J’ai dû me borner à indiquer quelques-unes de ces questions ; j’ai dû même en passer tout à fait sous silence un certain nombre d’autres où il faudrait un physiologiste pour aller plus avant et pour discuter les faits, les expériences et les raisonnements. Je m’arrêterai davantage à une dernière question qui touche plus spécialement au domaine de la psychologie et de la philosophie. Il s’agit en effet de savoir quelle est l’essence de l’âme.

Après avoir défendu en diverses rencontres, dans ce même ouvrage, comme nous avons eu soin de le faire remarquer, la notion de force vitale contre tout ce qui lui semblait la diminuer, l’obscurcir, la changer en abstraction, soit dans les doctrines de Stahl, soit dans celles de Claude Bernard, M. Chauffard, en passant d’un chapitre à l’autre, change tout à coup, à notre grand étonnement, de doctrine et de langage.
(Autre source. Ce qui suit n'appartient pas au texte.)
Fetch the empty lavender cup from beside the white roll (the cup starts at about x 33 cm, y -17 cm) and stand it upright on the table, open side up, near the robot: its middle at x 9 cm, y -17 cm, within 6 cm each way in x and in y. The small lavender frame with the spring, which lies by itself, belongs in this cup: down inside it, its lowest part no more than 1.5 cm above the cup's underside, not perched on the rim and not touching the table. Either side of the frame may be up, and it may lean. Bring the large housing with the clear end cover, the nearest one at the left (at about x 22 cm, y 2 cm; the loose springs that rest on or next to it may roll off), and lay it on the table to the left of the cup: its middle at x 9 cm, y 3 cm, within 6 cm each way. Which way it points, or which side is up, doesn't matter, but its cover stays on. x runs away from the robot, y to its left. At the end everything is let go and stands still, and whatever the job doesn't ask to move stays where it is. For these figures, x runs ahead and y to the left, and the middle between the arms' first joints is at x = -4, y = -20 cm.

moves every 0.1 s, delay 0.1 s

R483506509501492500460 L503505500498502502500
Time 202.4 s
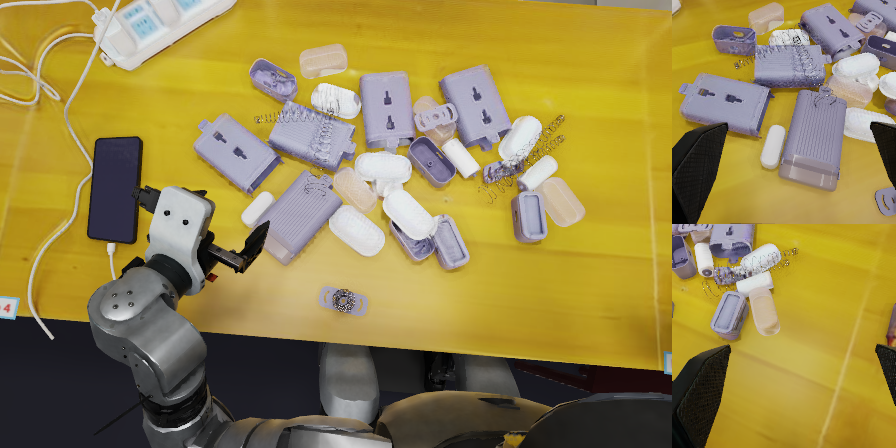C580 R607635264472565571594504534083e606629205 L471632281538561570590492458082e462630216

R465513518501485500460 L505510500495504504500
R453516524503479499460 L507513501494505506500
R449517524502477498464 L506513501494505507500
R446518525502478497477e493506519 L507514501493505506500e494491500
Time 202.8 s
Dans notre première édition du Principe vital et de l’Âme pensante, comme dans la seconde, nous avions dit avec les plus grands philosophes spiritualistes anciens et modernes, avec Platon, Aristote, Leibniz, Maine de Biran, que l’âme est une force, que comme toute force elle a pour manifestation l’effort et le mouvement ; nous n’avions pas hésité à faire de l’énergie motrice non pas une simple faculté, comme quelques psychologues, mais l’essence même de l’âme. Cette définition, qui seule s’applique à toutes les âmes de la nature, qui seule nous semblait permettre d’unir dans l’âme humaine la pensée et la vie, n’éveillait alors aucun scrupule dans l’esprit de M. Chauffard ; non-seulement il ne la critiquait pas, mais il l’approuvait. On dira peut-être que, dans un intervalle de plusieurs années, il a bien pu changer de sentiment et apercevoir des inconvénients, des erreurs graves, là même où d’abord il n’avait rien vu de pareil. Mais au moins aurait-il dû éviter de se mettre en désaccord avec lui-même dans les divers articles du chapitre d’un même ouvrage. Quel est donc ce monstre que tout à coup il a cru découvrir, là où d’abord il n’avait rien vu que d’innocent et même de favorable à ses propres doctrines ?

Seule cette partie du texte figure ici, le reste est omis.